Периодически у нас в бараке появляются «покупатели» — офицеры, набирающие команды в свои подразделения.
Так, на днях отбирались люди в команду «МЦ». Что такое «МЦ», никто не знает (слухи: не то мотоциклисты, не то милиционеры, и то и другое — внутренние войска), но все уже твердо усвоили, что в армии не спрашивают. За вопросы либо ругань, либо наказание.
Сегодня тоже происходит отбор. Молоденький лейтенант отбирает людей с семиклассным образованием в артиллерию. Я выхожу тоже, и он ведет группу отобранных в отдельный отсек барака, где стоит стол, за которым сидят еще два офицера.
Нac вызывают по одному.
Я захожу одним из последних и кратко отвечаю на быстрые, формальные вопросы: фамилия, имя, отчество, год рождения, национальность… Пауза.

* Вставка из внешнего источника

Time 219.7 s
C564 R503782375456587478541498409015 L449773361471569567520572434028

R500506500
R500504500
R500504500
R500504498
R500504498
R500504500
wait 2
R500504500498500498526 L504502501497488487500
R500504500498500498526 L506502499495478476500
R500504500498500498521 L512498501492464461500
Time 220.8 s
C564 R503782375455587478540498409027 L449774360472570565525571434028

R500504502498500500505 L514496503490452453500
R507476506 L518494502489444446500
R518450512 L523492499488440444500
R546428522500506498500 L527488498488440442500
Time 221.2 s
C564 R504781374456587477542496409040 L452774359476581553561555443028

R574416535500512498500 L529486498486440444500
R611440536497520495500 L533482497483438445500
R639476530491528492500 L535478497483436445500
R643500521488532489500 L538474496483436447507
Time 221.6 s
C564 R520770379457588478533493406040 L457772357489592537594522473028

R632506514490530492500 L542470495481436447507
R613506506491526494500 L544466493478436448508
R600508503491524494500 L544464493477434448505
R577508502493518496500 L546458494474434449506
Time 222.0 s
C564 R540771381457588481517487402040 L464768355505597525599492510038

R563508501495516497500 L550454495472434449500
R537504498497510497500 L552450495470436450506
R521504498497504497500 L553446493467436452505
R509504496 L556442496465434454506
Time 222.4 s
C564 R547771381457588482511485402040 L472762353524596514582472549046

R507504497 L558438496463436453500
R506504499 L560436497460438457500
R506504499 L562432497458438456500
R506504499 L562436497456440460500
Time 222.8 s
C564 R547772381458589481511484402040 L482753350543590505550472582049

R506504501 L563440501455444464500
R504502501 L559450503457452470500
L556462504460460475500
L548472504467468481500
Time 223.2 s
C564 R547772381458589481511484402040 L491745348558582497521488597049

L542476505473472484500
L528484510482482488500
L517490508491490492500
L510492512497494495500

Офицеры, которые до сих пор не обращали на меня внимания, разбирая листки на столе, поднимают глаза и с интересом всматриваются.
— Какая национальность, говоришь?
Я повторяю.
Офицеры переглядываются, потом старший роняет:
— Свободен.
— Могу идти?
— Можешь. Погоди, постой. — На губах офицера появляется улыбка. — Так ты в артиллерию хочешь?
— Да.
— А в какую артиллерию? В сорокапятки или дальнобойную?

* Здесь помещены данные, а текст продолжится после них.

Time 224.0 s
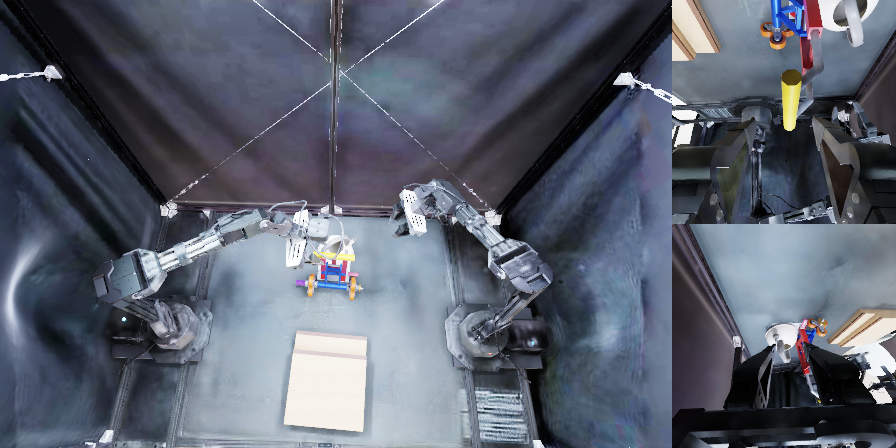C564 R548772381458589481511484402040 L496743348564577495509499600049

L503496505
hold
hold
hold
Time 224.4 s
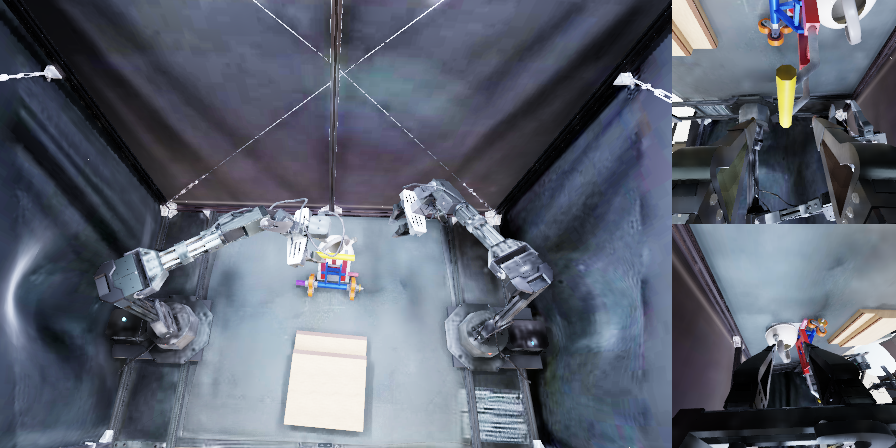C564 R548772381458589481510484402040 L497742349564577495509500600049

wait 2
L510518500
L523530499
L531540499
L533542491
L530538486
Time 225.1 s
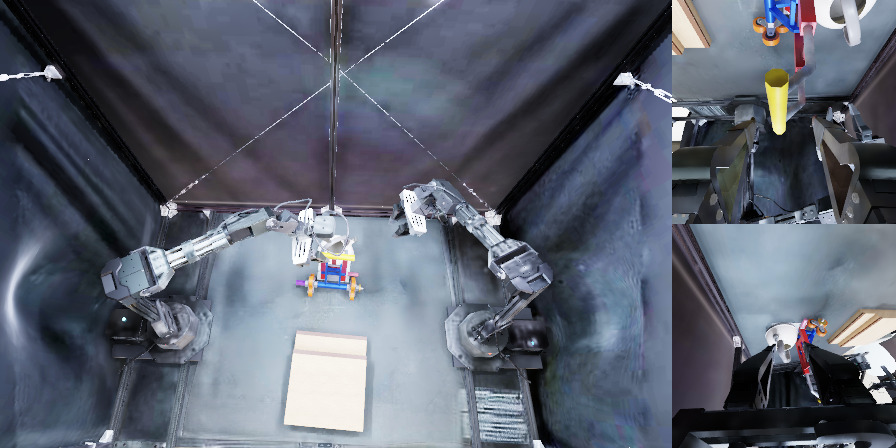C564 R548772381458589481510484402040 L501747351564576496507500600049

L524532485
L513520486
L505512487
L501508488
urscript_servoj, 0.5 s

Что такое сорокапятки, я не знаю, спросить неудобно, кроме того, я чувствую какой-то подвох и поэтому отвечаю то, что мне известно:
— В дальнобойную.
Теперь уже смеются все трое.
— Можешь идти! Кру-гом! Шагом марш!
Выхожу. На душе гадко.
За что такое недоверие? И что означал последний вопрос? Теряюсь в догадках. Поделиться, спросить не у кого.